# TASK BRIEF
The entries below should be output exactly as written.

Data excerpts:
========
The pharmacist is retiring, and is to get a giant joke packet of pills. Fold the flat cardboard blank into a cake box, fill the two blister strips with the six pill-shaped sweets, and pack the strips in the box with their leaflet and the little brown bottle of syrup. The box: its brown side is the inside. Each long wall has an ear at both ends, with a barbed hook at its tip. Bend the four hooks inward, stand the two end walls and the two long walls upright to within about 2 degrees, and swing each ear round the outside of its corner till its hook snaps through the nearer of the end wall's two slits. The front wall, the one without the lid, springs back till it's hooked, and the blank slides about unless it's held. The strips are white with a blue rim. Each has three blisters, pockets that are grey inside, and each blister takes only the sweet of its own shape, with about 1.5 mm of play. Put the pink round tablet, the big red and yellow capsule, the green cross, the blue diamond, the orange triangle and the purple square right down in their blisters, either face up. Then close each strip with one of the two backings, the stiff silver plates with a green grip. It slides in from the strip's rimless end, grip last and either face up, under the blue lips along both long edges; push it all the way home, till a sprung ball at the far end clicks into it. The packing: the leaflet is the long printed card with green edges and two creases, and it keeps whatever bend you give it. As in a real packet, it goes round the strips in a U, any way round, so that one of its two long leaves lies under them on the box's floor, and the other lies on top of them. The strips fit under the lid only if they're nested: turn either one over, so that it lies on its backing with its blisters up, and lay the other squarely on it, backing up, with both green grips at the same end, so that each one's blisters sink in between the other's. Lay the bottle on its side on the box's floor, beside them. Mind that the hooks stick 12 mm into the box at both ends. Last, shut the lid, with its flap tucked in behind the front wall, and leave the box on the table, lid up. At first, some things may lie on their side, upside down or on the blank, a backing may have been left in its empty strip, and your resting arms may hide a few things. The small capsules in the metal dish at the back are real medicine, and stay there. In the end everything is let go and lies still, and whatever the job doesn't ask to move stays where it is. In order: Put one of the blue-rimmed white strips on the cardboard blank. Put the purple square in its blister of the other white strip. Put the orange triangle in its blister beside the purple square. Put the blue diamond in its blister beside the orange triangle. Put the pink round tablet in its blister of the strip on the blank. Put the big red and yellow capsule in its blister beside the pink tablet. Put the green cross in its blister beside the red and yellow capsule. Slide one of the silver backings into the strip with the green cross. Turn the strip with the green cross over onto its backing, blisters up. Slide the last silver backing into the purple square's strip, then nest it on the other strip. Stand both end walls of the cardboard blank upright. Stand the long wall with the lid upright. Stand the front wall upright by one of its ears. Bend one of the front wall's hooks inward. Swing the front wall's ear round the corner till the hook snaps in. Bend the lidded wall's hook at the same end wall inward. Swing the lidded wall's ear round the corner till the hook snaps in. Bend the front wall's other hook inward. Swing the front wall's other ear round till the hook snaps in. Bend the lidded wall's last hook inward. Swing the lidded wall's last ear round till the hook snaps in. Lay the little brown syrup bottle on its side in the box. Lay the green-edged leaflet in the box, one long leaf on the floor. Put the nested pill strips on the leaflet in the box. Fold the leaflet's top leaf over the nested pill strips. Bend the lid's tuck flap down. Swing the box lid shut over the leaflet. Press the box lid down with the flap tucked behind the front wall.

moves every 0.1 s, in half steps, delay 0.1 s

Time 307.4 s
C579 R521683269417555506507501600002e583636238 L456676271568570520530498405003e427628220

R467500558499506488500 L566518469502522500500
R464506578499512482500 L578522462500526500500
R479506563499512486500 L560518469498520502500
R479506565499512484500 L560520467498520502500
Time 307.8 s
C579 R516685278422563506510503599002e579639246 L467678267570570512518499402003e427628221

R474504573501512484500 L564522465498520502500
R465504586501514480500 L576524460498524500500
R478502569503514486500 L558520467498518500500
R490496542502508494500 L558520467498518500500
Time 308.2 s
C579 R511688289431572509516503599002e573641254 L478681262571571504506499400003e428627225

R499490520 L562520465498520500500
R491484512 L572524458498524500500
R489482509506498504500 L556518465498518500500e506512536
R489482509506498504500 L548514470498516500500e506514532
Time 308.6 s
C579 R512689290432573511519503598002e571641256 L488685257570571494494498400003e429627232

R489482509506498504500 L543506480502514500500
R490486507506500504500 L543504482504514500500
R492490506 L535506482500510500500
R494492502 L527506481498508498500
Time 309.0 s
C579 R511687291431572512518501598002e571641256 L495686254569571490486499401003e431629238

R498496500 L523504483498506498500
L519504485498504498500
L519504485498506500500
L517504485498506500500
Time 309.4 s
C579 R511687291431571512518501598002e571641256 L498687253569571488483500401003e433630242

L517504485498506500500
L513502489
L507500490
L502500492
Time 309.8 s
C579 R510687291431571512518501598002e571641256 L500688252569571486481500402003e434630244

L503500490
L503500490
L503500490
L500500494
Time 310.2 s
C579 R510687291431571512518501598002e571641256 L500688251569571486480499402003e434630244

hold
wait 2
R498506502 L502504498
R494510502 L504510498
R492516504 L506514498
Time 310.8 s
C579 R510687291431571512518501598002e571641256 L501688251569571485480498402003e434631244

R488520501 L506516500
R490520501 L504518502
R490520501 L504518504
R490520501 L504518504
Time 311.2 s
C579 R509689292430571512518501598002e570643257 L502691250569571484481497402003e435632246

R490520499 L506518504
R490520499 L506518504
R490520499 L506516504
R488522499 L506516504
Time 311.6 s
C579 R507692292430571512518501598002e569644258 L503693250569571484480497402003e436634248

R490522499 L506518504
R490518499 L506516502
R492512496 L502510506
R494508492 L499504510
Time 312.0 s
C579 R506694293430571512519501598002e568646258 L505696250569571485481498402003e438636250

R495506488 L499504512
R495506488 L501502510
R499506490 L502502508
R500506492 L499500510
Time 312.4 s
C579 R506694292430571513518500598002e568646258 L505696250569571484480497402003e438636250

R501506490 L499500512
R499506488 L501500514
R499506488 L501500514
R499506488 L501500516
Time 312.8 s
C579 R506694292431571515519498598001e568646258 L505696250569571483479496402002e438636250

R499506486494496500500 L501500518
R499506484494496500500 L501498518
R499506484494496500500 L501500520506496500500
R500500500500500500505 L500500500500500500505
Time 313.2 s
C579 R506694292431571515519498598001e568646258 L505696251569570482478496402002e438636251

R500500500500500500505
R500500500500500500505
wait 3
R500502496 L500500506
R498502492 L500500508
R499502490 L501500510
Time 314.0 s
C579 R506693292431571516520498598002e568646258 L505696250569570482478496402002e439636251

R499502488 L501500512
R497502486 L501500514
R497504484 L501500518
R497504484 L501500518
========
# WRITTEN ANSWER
The pharmacist is retiring, and is to get a giant joke packet of pills. Fold the flat cardboard blank into a cake box, fill the two blister strips with the six pill-shaped sweets, and pack the strips in the box with their leaflet and the little brown bottle of syrup. The box: its brown side is the inside. Each long wall has an ear at both ends, with a barbed hook at its tip. Bend the four hooks inward, stand the two end walls and the two long walls upright to within about 2 degrees, and swing each ear round the outside of its corner till its hook snaps through the nearer of the end wall's two slits. The front wall, the one without the lid, springs back till it's hooked, and the blank slides about unless it's held. The strips are white with a blue rim. Each has three blisters, pockets that are grey inside, and each blister takes only the sweet of its own shape, with about 1.5 mm of play. Put the pink round tablet, the big red and yellow capsule, the green cross, the blue diamond, the orange triangle and the purple square right down in their blisters, either face up. Then close each strip with one of the two backings, the stiff silver plates with a green grip. It slides in from the strip's rimless end, grip last and either face up, under the blue lips along both long edges; push it all the way home, till a sprung ball at the far end clicks into it. The packing: the leaflet is the long printed card with green edges and two creases, and it keeps whatever bend you give it. As in a real packet, it goes round the strips in a U, any way round, so that one of its two long leaves lies under them on the box's floor, and the other lies on top of them. The strips fit under the lid only if they're nested: turn either one over, so that it lies on its backing with its blisters up, and lay the other squarely on it, backing up, with both green grips at the same end, so that each one's blisters sink in between the other's. Lay the bottle on its side on the box's floor, beside them. Mind that the hooks stick 12 mm into the box at both ends. Last, shut the lid, with its flap tucked in behind the front wall, and leave the box on the table, lid up. At first, some things may lie on their side, upside down or on the blank, a backing may have been left in its empty strip, and your resting arms may hide a few things. The small capsules in the metal dish at the back are real medicine, and stay there. In the end everything is let go and lies still, and whatever the job doesn't ask to move stays where it is. In order: Put one of the blue-rimmed white strips on the cardboard blank. Put the purple square in its blister of the other white strip. Put the orange triangle in its blister beside the purple square. Put the blue diamond in its blister beside the orange triangle. Put the pink round tablet in its blister of the strip on the blank. Put the big red and yellow capsule in its blister beside the pink tablet. Put the green cross in its blister beside the red and yellow capsule. Slide one of the silver backings into the strip with the green cross. Turn the strip with the green cross over onto its backing, blisters up. Slide the last silver backing into the purple square's strip, then nest it on the other strip. Stand both end walls of the cardboard blank upright. Stand the long wall with the lid upright. Stand the front wall upright by one of its ears. Bend one of the front wall's hooks inward. Swing the front wall's ear round the corner till the hook snaps in. Bend the lidded wall's hook at the same end wall inward. Swing the lidded wall's ear round the corner till the hook snaps in. Bend the front wall's other hook inward. Swing the front wall's other ear round till the hook snaps in. Bend the lidded wall's last hook inward. Swing the lidded wall's last ear round till the hook snaps in. Lay the little brown syrup bottle on its side in the box. Lay the green-edged leaflet in the box, one long leaf on the floor. Put the nested pill strips on the leaflet in the box. Fold the leaflet's top leaf over the nested pill strips. Bend the lid's tuck flap down. Swing the box lid shut over the leaflet. Press the box lid down with the flap tucked behind the front wall.

moves every 0.1 s, in half steps, delay 0.1 s

Time 307.4 s
C579 R521683269417555506507501600002e583636238 L456676271568570520530498405003e427628220

R467500558499506488500 L566518469502522500500
R464506578499512482500 L578522462500526500500
R479506563499512486500 L560518469498520502500
R479506565499512484500 L560520467498520502500
Time 307.8 s
C579 R516685278422563506510503599002e579639246 L467678267570570512518499402003e427628221

R474504573501512484500 L564522465498520502500
R465504586501514480500 L576524460498524500500
R478502569503514486500 L558520467498518500500
R490496542502508494500 L558520467498518500500
Time 308.2 s
C579 R511688289431572509516503599002e573641254 L478681262571571504506499400003e428627225

R499490520 L562520465498520500500
R491484512 L572524458498524500500
R489482509506498504500 L556518465498518500500e506512536
R489482509506498504500 L548514470498516500500e506514532
Time 308.6 s
C579 R512689290432573511519503598002e571641256 L488685257570571494494498400003e429627232

R489482509506498504500 L543506480502514500500
R490486507506500504500 L543504482504514500500
R492490506 L535506482500510500500
R494492502 L527506481498508498500
Time 309.0 s
C579 R511687291431572512518501598002e571641256 L495686254569571490486499401003e431629238

R498496500 L523504483498506498500
L519504485498504498500
L519504485498506500500
L517504485498506500500
Time 309.4 s
C579 R511687291431571512518501598002e571641256 L498687253569571488483500401003e433630242

L517504485498506500500
L513502489
L507500490
L502500492
Time 309.8 s
C579 R510687291431571512518501598002e571641256 L500688252569571486481500402003e434630244

L503500490
L503500490
L503500490
L500500494
Time 310.2 s
C579 R510687291431571512518501598002e571641256 L500688251569571486480499402003e434630244

hold
wait 2
R498506502 L502504498
R494510502 L504510498
R492516504 L506514498
Time 310.8 s
C579 R510687291431571512518501598002e571641256 L501688251569571485480498402003e434631244

R488520501 L506516500
R490520501 L504518502
R490520501 L504518504
R490520501 L504518504
Time 311.2 s
C579 R509689292430571512518501598002e570643257 L502691250569571484481497402003e435632246

R490520499 L506518504
R490520499 L506518504
R490520499 L506516504
R488522499 L506516504
Time 311.6 s
C579 R507692292430571512518501598002e569644258 L503693250569571484480497402003e436634248

R490522499 L506518504
R490518499 L506516502
R492512496 L502510506
R494508492 L499504510
Time 312.0 s
C579 R506694293430571512519501598002e568646258 L505696250569571485481498402003e438636250

R495506488 L499504512
R495506488 L501502510
R499506490 L502502508
R500506492 L499500510
Time 312.4 s
C579 R506694292430571513518500598002e568646258 L505696250569571484480497402003e438636250

R501506490 L499500512
R499506488 L501500514
R499506488 L501500514
R499506488 L501500516
Time 312.8 s
C579 R506694292431571515519498598001e568646258 L505696250569571483479496402002e438636250

R499506486494496500500 L501500518
R499506484494496500500 L501498518
R499506484494496500500 L501500520506496500500
R500500500500500500505 L500500500500500500505
Time 313.2 s
C579 R506694292431571515519498598001e568646258 L505696251569570482478496402002e438636251

R500500500500500500505
R500500500500500500505
wait 3
R500502496 L500500506
R498502492 L500500508
R499502490 L501500510
Time 314.0 s
C579 R506693292431571516520498598002e568646258 L505696250569570482478496402002e439636251

R499502488 L501500512
R497502486 L501500514
R497504484 L501500518
R497504484 L501500518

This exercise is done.